Теперь сосредоточенная, напряженная – мизинец царапает скатерть, а уголки губ нервно подрагивают, пытаясь сохранить нарочитую дружелюбность улыбки.
– Сама подумай, станешь теперь киснуть в своем мавзолее… в депрессняк ударишься. Кому оно надо? А я тебе как женщина опытная советую – лучшее средство вылечить самолюбие…
Какое самолюбие? При чем здесь самолюбие? Юльке просто больно. Ее не переваривают – ее варят живьем.
– Ну так он позвонит? – дернула вопросом Лядащева.
– Кто?
– О господи, боже ж ты мой! Илья! Братец мой, о котором я тебе битый час талдычу! Ну ты помнишь Ильку? Он к нам заходил как-то…
Помнила, кажется. А может, и не помнила. Смутный образ, не неприятный, но и не вызывающий желания снова встретиться. Впрочем, в вареной пустоте не осталась места для желаний.
– Он у меня умница, юрфак эмгэушный закончил, только все равно балбес, особенно сейчас. Прикинь, от него год назад жена ушла, так это чудо все бросило, работу, дом, и свалило в деревню участковым пахать. Я ему говорю: ну на фига такое делать? А он мне – отстань. Упрямый. И одинокий, – последнее Лядащева произнесла выразительно, глядя в глаза снизу вверх, так, что чудилось – просит. Упрашивает даже. – Так он позвонит?
– Зачем?
Зачем, зачем, зачем… билось в висках риторическим вопросом.
Зачем они так поступили с ней?
– Затем, Светлякова, что тебе нужно выйти замуж, – Дашка поднялась и, перекинув широкий ремень сумки через плечо, отчего сразу стала похожа на почтальона из военных хроник, добавила: – Срочно.

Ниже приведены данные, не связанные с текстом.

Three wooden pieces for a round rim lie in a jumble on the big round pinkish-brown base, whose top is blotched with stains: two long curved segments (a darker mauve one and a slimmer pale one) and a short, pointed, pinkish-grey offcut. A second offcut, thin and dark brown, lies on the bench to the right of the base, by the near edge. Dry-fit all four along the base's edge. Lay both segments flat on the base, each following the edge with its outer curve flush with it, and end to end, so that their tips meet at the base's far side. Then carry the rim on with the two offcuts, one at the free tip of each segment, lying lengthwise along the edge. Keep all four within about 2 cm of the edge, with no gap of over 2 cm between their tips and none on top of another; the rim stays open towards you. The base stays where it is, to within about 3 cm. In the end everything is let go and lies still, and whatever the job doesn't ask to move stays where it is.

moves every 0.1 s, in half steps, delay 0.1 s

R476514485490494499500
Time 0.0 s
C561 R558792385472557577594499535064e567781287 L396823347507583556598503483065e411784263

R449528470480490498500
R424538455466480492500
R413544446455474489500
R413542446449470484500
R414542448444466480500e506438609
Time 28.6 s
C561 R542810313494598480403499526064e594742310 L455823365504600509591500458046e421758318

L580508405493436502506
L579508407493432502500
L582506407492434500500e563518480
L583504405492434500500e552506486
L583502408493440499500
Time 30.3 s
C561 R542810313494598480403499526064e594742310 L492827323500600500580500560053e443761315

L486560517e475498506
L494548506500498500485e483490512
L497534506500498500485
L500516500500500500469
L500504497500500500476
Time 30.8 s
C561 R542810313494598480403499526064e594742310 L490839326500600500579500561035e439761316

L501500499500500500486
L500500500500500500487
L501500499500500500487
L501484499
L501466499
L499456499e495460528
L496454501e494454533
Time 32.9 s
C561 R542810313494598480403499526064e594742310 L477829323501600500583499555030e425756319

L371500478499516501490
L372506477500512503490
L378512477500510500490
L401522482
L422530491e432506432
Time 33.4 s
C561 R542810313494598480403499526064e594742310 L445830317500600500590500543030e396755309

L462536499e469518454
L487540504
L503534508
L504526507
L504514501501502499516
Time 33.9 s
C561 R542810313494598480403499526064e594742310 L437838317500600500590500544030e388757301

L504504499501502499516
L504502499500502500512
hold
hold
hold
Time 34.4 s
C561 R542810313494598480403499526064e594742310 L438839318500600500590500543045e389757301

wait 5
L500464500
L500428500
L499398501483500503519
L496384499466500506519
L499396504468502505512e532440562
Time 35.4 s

Раньше этой тварюки. Ну все, я побежала, свидимся еще!
Липкое прикосновение губ к щеке, запах шоколада, разбавляющий едкий аромат духов Лядащевой, ободряющее похлопывание по плечу – и снова одиночество, наполненное кукольными отражениями и мыслями о том, что все происходящее, наверное, неправильно, но вот исправить его Юленька не сможет.
Любовь – это ведь навеки. Даже если чужая.
В этом храме всегда тишина, наверное, потому, что он лишь существует в моем воображении, а следовательно, я сам властен над звуками, в нем царящими. Я их стираю, закрашиваю белым, мысленно провожу кистью по шорохам, скрипам, курлыканью голубей, по стуку ставен, даже по звуку собственного дыхания, и каждое движение приносит еще немного тишины.
Да, пусть будет так. Меня утомляет все это… необходимость говорить, необходимость слушать, необходимость вообще делать что-либо, и я не делаю. Я сижу с закрытыми глазами и разглядываю свой храм. Пожалуй, я даже знаю, кто будет обитать в нем.